Sea Watch 3 e Carola Rackete, rispettivamente nave e capitano di nave più popolari delle ultime giornate continuano a fare notizia. Erano le ore 1:50 del 29 giugno quando il comandante del grosso Cargo da 6 tonnellate ha spinto la nave fino alla banchina del porto commerciale di Lampedusa, senza autorizzazione e speronando una motovedetta della Guardia di finanza che cercava di impedirne l'attracco. Il capitano accusata di violenza e resistenza a nave da guerra è stata subito arrestata e messa ai domiciliari in una casa di Lampedusa presa in fitto dalla Ong tedesca.

Oggi c'è stata l'udienza di convalida degli arresti, un interrogatorio durato la bellezza di oltre 2 ore.
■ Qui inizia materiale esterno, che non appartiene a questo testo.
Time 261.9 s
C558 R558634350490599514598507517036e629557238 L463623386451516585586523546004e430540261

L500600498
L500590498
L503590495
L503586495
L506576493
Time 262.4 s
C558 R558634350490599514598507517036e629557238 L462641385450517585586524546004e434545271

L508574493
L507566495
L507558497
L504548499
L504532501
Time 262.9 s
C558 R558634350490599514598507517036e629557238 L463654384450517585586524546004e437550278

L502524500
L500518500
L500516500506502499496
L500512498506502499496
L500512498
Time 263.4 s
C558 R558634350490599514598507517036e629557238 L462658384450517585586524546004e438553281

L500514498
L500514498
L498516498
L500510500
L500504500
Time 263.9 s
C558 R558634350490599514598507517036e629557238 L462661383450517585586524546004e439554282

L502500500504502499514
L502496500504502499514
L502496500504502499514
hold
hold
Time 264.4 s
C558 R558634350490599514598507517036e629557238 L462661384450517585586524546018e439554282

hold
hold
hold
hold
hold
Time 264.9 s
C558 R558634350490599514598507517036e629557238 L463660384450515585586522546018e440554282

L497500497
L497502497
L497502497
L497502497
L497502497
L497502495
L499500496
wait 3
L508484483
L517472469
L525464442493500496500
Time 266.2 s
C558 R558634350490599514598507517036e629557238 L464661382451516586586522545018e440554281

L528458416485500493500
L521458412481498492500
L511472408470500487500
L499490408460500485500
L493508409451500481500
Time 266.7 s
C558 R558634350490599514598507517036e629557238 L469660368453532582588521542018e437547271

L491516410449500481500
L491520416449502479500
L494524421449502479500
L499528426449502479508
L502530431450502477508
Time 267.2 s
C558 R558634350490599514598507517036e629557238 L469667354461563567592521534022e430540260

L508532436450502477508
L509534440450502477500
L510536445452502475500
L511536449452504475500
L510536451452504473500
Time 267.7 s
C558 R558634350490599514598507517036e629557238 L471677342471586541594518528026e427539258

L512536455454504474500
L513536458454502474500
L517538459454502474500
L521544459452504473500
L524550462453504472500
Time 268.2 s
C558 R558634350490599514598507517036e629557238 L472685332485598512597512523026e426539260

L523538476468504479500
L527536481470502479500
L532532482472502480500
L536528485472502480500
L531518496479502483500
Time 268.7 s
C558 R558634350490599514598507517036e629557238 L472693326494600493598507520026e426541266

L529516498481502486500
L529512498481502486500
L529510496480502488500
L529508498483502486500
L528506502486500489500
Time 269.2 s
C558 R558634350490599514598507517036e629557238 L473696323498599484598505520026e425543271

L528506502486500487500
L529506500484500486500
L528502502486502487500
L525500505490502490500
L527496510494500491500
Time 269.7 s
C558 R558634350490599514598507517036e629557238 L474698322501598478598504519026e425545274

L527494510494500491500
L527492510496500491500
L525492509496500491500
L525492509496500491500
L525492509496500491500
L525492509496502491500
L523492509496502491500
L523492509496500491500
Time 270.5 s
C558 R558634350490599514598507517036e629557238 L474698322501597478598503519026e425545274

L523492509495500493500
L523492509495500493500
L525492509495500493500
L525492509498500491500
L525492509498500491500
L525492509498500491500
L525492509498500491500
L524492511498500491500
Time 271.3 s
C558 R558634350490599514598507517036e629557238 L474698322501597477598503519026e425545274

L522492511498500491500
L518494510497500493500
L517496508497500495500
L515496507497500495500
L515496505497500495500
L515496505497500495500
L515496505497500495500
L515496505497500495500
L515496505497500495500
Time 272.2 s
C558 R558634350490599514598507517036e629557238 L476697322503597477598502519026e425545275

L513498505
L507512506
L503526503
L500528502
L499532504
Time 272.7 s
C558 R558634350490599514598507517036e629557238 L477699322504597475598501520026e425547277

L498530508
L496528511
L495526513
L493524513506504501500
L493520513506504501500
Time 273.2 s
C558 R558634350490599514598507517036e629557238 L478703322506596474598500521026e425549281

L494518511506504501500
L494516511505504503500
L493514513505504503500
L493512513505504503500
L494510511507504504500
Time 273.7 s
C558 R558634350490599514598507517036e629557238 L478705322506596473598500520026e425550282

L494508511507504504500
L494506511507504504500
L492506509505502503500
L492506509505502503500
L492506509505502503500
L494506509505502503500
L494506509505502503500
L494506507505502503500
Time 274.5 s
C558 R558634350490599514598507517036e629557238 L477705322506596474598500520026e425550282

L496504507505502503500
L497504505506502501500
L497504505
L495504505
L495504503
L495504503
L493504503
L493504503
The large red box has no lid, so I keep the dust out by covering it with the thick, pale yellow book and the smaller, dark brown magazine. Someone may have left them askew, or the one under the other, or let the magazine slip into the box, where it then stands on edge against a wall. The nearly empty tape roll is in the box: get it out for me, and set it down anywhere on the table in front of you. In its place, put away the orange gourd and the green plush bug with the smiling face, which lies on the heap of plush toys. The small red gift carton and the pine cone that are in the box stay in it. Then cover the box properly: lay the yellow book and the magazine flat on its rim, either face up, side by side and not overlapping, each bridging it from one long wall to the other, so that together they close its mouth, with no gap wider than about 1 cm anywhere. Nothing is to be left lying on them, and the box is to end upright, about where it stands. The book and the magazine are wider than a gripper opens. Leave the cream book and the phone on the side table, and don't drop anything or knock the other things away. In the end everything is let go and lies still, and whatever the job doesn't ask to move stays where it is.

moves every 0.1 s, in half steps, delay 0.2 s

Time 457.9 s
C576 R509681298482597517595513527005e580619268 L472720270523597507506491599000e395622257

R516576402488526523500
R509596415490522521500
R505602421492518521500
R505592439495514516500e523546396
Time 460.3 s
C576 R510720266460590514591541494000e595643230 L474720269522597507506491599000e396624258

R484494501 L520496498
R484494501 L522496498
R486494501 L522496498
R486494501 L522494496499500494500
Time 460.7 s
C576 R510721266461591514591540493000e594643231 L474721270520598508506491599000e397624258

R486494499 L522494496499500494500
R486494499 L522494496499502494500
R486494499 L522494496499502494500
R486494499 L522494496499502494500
Come ipotizzato durante le ore immediatamente precedenti il via del confronto davanti al Gip incaricato, la Rackete domani sarà liberata dagli arresti domiciliari e su di lei scatterà il divieto di dimora a Lampedusa e in tutta la provincia di Agrigento oltre ad una probabile espulsione dalla penisola.

Due filoni di inchiesta

Subito dopo il fermo ad opera della Guardia di finanza, più o meno un'oretta dopo l'attracco della Sea Watch, la Rackete pare abbia chiesto scusa ai finanzieri che erano sulla motovedetta che hanno rischiato di essere schiacciati dalla nave. Il Gip ha confermato la detenzione rimandando a domani la decisione sul divieto di dimora.

Tra le accuse mosse dalla Procura e confermate dal Gip non c'è quella di tentato naufragio come inizialmente previsto, un'accusa che da sola vale fino a 12 anni di carcere. Restano quelle di violenza e resistenza a nave da guerra che invece prevedono da 3 a 10 anni di reclusione, anche se i legali della Rackete stanno provando a smontare il fatto che una motovedetta della Guardia di finanza possa essere considerata una nave da guerra.

Parallelamente a queste accuse si muove sempre il secondo filone di inchiesta, quello relativo al grave reato di favoreggiamento all'immigrazione clandestina. Secondo la Procura bisogna appurare se il recupero dei migranti in acque libiche è stato reso necessario dalla mancanza di sicurezza della zona Sar libica.

La difesa della Rackete non ha convinto la Procura

"Non volevo speronare i finanzieri" queste le parole del capitano tedesco, Carola Rackete, pronunciate ieri ed anche oggi davanti al Gip. Per la Procura però questo non può essere sufficiente perché la manovra è stata irruenta e volontaria e, soprattutto, non reggono le motivazioni addotte dalla Rackete circa la necessità del suo comportamento. La capitana aveva dichiarato (cosa ripetuta pari pari anche oggi davanti il Gip), che la manovra era obbligatoria, che aveva atteso il via libera del governo italiano all'attracco, ma dopo il bollettino medico che parlava di situazione sanitaria compromessa per molti dei 40 migranti a bordo (secondo la Rackete qualcuno pensava al suicidio), ha deciso di forzare il blocco della Gdf.

Una tesi che per la Procura non regge perché nella documentazione non c'è nulla che comprovi le urgenze di cui parla la Rackete. È vero che erano 17 giorni che la nave era in mare ma chi era a bordo aveva ricevuto assistenza medica da terra.